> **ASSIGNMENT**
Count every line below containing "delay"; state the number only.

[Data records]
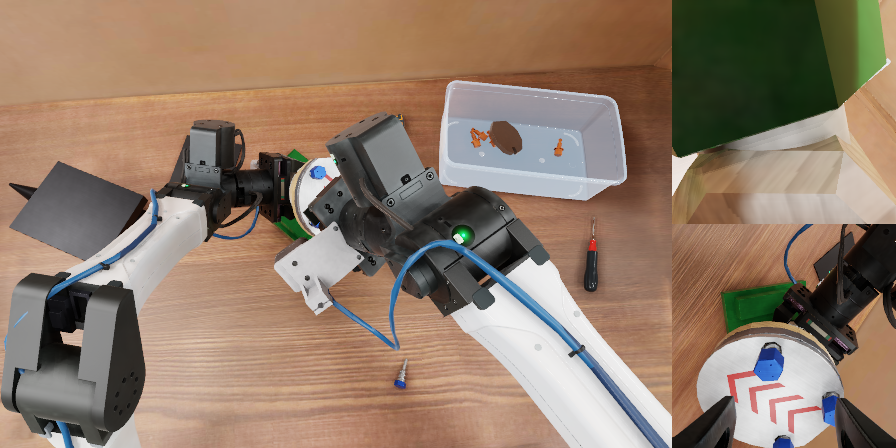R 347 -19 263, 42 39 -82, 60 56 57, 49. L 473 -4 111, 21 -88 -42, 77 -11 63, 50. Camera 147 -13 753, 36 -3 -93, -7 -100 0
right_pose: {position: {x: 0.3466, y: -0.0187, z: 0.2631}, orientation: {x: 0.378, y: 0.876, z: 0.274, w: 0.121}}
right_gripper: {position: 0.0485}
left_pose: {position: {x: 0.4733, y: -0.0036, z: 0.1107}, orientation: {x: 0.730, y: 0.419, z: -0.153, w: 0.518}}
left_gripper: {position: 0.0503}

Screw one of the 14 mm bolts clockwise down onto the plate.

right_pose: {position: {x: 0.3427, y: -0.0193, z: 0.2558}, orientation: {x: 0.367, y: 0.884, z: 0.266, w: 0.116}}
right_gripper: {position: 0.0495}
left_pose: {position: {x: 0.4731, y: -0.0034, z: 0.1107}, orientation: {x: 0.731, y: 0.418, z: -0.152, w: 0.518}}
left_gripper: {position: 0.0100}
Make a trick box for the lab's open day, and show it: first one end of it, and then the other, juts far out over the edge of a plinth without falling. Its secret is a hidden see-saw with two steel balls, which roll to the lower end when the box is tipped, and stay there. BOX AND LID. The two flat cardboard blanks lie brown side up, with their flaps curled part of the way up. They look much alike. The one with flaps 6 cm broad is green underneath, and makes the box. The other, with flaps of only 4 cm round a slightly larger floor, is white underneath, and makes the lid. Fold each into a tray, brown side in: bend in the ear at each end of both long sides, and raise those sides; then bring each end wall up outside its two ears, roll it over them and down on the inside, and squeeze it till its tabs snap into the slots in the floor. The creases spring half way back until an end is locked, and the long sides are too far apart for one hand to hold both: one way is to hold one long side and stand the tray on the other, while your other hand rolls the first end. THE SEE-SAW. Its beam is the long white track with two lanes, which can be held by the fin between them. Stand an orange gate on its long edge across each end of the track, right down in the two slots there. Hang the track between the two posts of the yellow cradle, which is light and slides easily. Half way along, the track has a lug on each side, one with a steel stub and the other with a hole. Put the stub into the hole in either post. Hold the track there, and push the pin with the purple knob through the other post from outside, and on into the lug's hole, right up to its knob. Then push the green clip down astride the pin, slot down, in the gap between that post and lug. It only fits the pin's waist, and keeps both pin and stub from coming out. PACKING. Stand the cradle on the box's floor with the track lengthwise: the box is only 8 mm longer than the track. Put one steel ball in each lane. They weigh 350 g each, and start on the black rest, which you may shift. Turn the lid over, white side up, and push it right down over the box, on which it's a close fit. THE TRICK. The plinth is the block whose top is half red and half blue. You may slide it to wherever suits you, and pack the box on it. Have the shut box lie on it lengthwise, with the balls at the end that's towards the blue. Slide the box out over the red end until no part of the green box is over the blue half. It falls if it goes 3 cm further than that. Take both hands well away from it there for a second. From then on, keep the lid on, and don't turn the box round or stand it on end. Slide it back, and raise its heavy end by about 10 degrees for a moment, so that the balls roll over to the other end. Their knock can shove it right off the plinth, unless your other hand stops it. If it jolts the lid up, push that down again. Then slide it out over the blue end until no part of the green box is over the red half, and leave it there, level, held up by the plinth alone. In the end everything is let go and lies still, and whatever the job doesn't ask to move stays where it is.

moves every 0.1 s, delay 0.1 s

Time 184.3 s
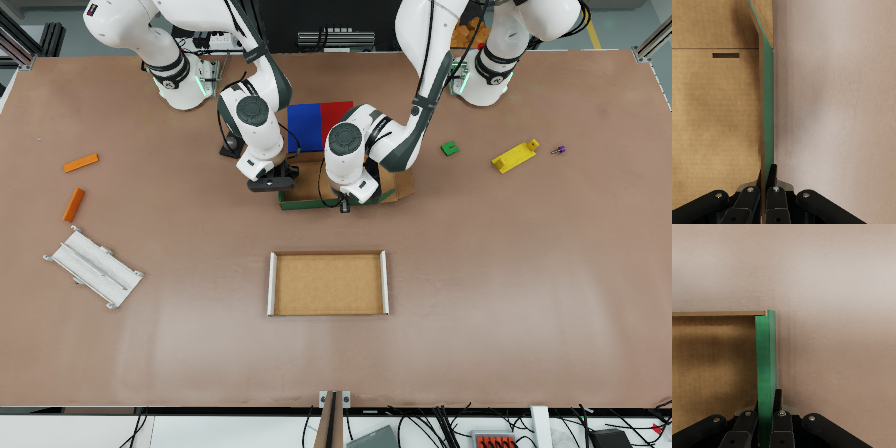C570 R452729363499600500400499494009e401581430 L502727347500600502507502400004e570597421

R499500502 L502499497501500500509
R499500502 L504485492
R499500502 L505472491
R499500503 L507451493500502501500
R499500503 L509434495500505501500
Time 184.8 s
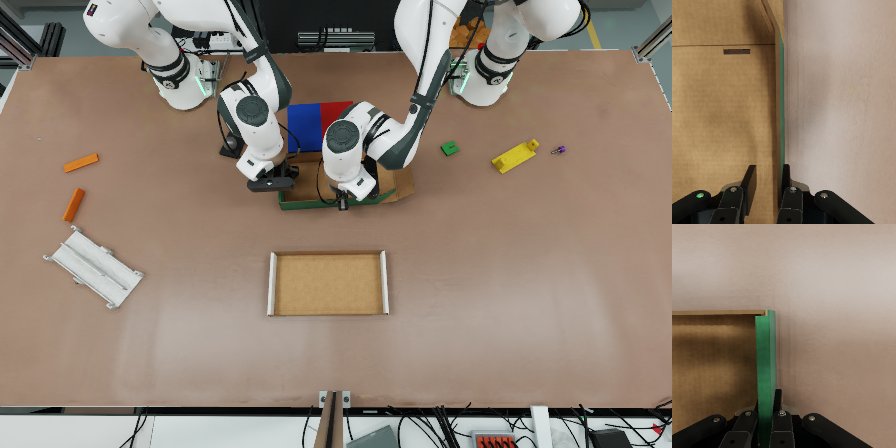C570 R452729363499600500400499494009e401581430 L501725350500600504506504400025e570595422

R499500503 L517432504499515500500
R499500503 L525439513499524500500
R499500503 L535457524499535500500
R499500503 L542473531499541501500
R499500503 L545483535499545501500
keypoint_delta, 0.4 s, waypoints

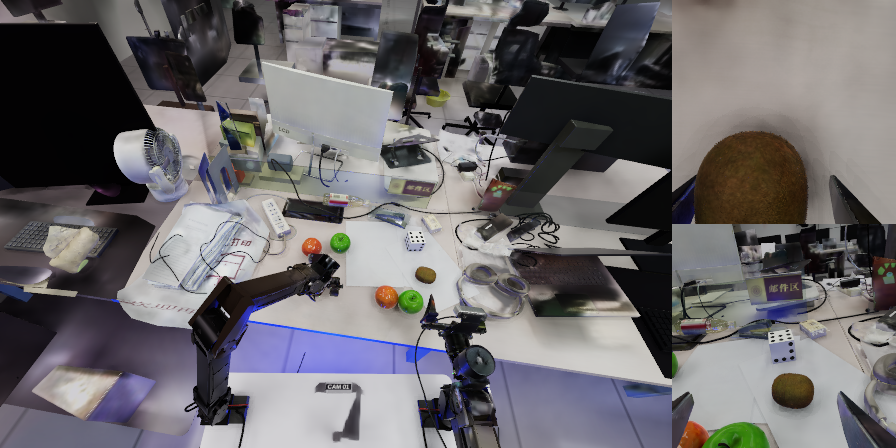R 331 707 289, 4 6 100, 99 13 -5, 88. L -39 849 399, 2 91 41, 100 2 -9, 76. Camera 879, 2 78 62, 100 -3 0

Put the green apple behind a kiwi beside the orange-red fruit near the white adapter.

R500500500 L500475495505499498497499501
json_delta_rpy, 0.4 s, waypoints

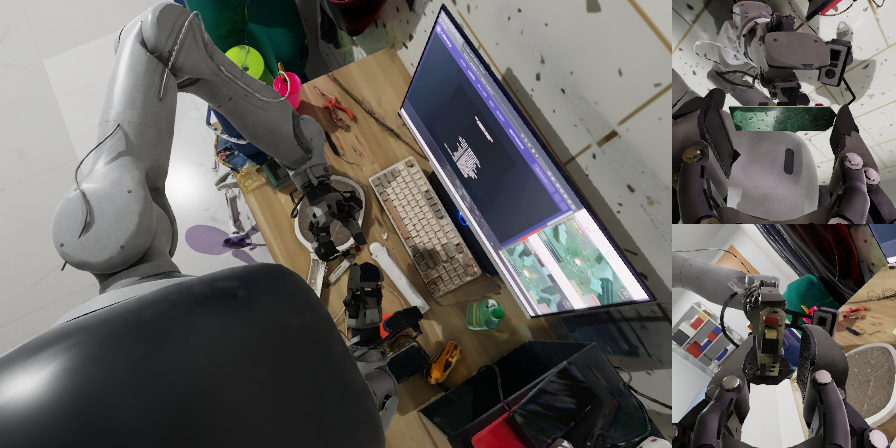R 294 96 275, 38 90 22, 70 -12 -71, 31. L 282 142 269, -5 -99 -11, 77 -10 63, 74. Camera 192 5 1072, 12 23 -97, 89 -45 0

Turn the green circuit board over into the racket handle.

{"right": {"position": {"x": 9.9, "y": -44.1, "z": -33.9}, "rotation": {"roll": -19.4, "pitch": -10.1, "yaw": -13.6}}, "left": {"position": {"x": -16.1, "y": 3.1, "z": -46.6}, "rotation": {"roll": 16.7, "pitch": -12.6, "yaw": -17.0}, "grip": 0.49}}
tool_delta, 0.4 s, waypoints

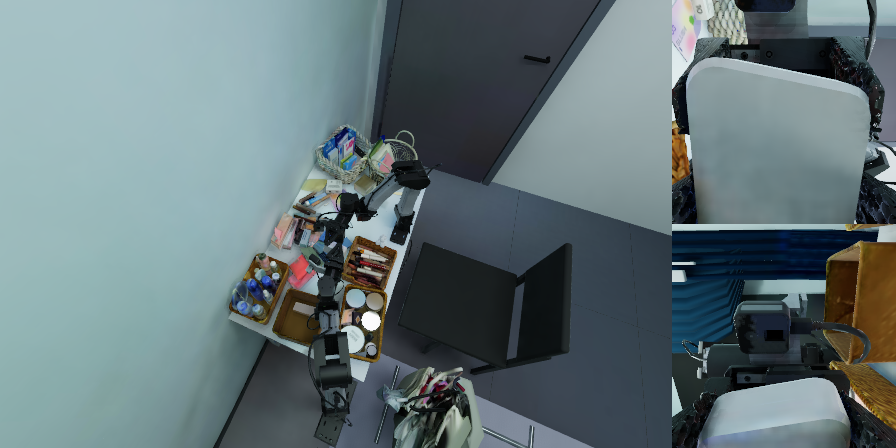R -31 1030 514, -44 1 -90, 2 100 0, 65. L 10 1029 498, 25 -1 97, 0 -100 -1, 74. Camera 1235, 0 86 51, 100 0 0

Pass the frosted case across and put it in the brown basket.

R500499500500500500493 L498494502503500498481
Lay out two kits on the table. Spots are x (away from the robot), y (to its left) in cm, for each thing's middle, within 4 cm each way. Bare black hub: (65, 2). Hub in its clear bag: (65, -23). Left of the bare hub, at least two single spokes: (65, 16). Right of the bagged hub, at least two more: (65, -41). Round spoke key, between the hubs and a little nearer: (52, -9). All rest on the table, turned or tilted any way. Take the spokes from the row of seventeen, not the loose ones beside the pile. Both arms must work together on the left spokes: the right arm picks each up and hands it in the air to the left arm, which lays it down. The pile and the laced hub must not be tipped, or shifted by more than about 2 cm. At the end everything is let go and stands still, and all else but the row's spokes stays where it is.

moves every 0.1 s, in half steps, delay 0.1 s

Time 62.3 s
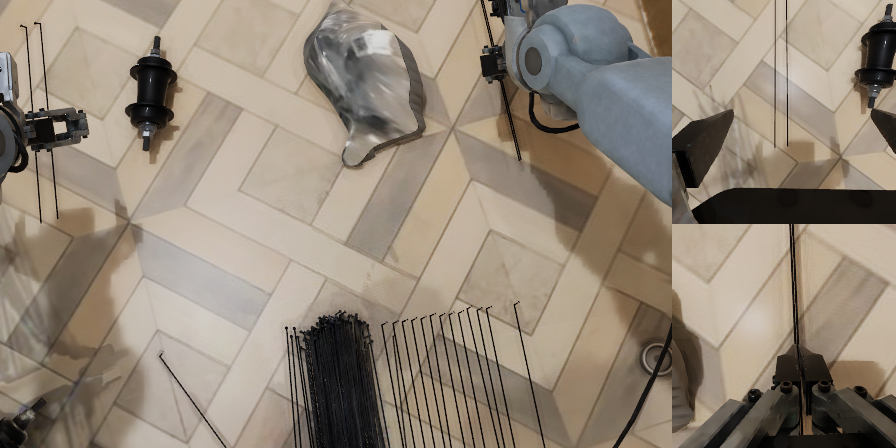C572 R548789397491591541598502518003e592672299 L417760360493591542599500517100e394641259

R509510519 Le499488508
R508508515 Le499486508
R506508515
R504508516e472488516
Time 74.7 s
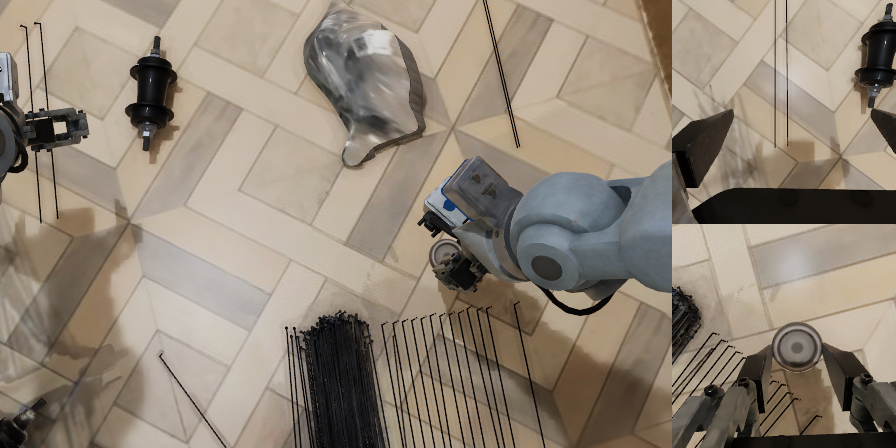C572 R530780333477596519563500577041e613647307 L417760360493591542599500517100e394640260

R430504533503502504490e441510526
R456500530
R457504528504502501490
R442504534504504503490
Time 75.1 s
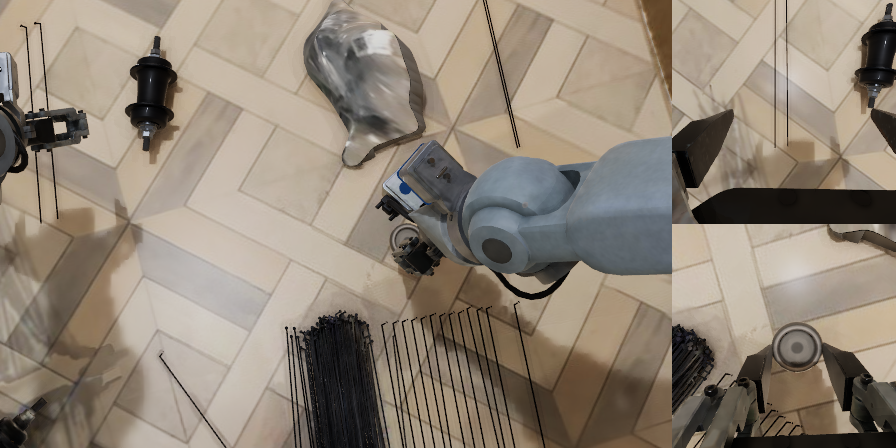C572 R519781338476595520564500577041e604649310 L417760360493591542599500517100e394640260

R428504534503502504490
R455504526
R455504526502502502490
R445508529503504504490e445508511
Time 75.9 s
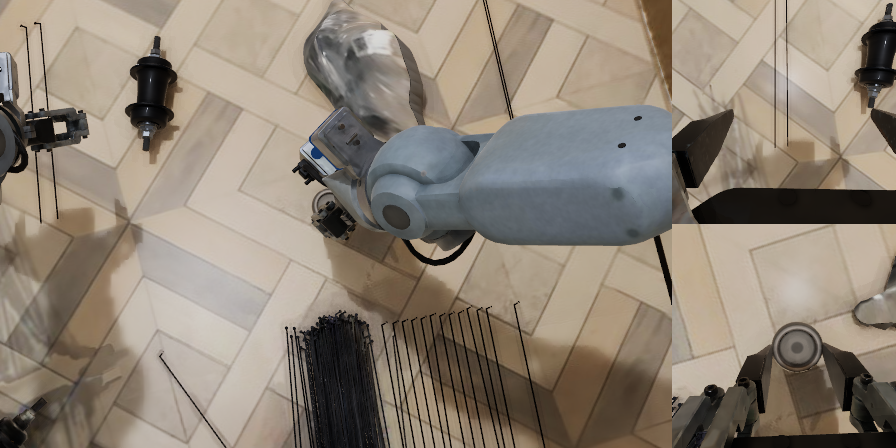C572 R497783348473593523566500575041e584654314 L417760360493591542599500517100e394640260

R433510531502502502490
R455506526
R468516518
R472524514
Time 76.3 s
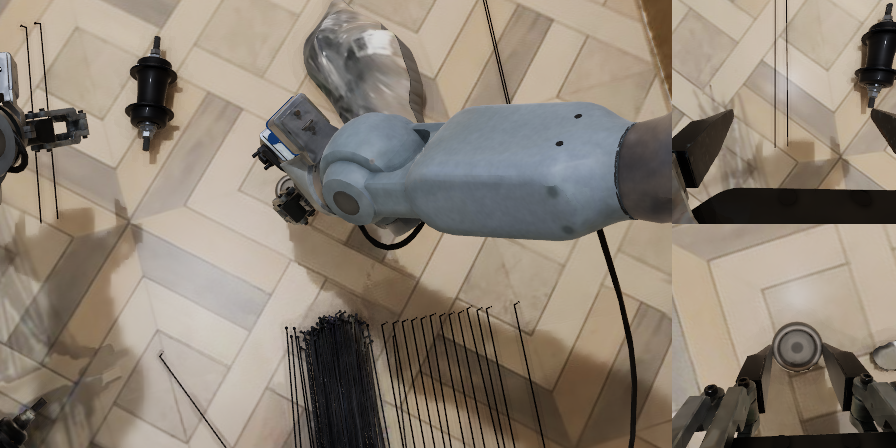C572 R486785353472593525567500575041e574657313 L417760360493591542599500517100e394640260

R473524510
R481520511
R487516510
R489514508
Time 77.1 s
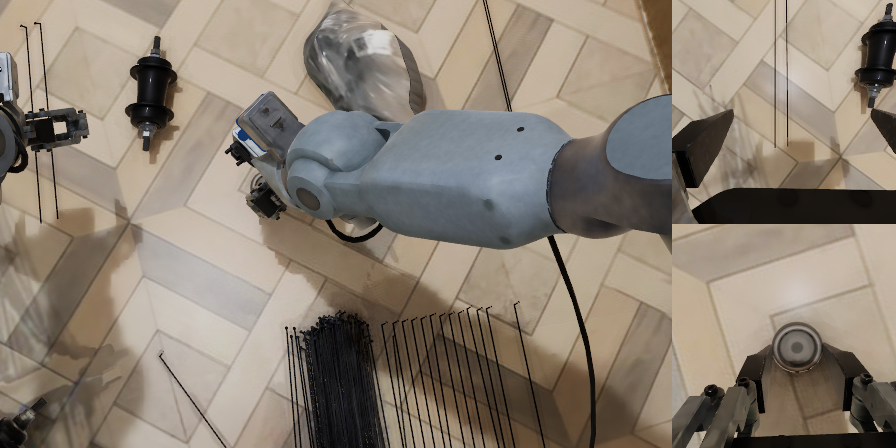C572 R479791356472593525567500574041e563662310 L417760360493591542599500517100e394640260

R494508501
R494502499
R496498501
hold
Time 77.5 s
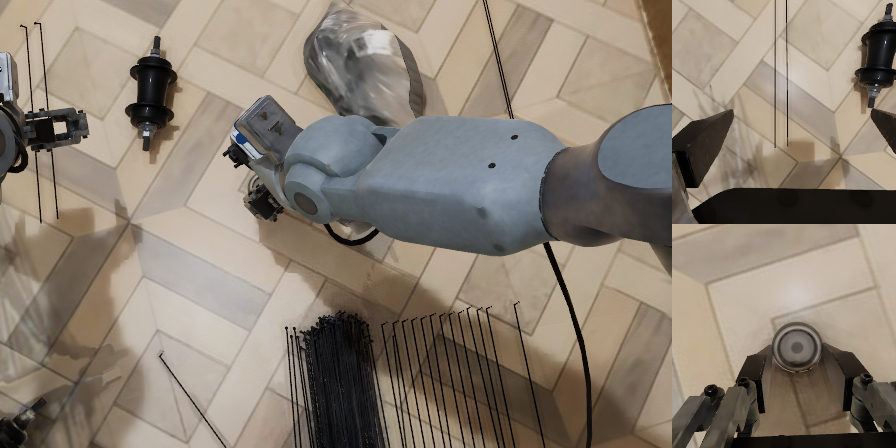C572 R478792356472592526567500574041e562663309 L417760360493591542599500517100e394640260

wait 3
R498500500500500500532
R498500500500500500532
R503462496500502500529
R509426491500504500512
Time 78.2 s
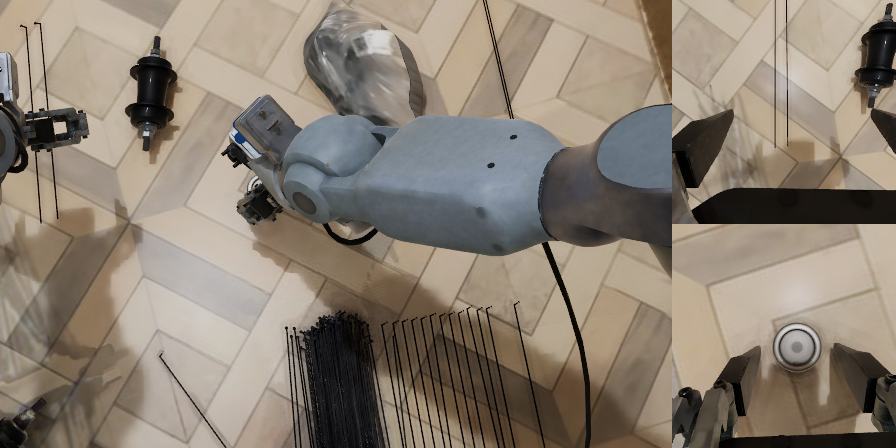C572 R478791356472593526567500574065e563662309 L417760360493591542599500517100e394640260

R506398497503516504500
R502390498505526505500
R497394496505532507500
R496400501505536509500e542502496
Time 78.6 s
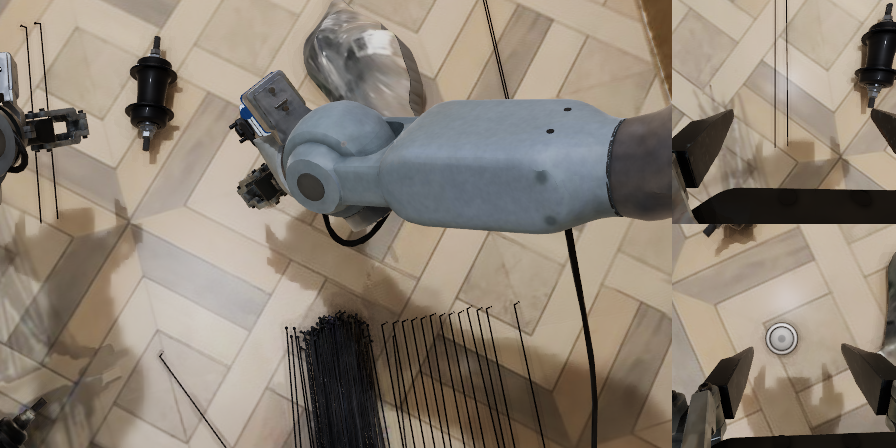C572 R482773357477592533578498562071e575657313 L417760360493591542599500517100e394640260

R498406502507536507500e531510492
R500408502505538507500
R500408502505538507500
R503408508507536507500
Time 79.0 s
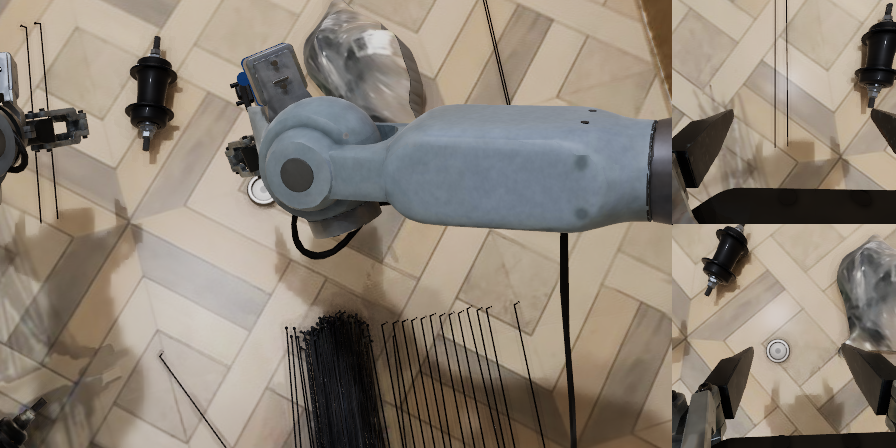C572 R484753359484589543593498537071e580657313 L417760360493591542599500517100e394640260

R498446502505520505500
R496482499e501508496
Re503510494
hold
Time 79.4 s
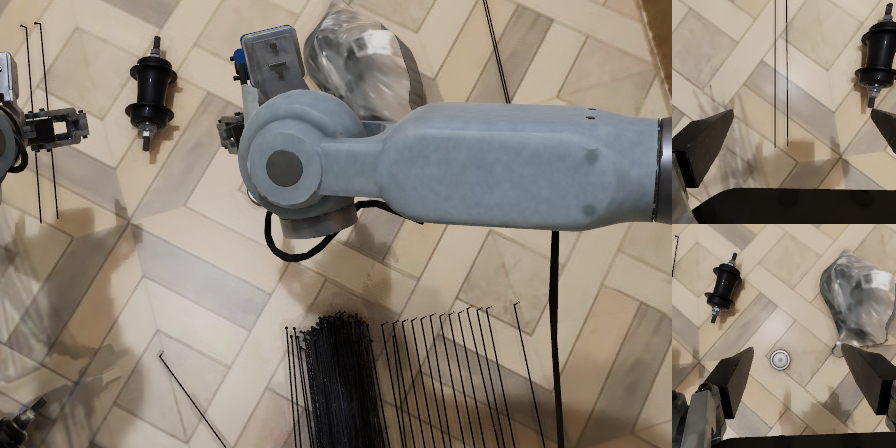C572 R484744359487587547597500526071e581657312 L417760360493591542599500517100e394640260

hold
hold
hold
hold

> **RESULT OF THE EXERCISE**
2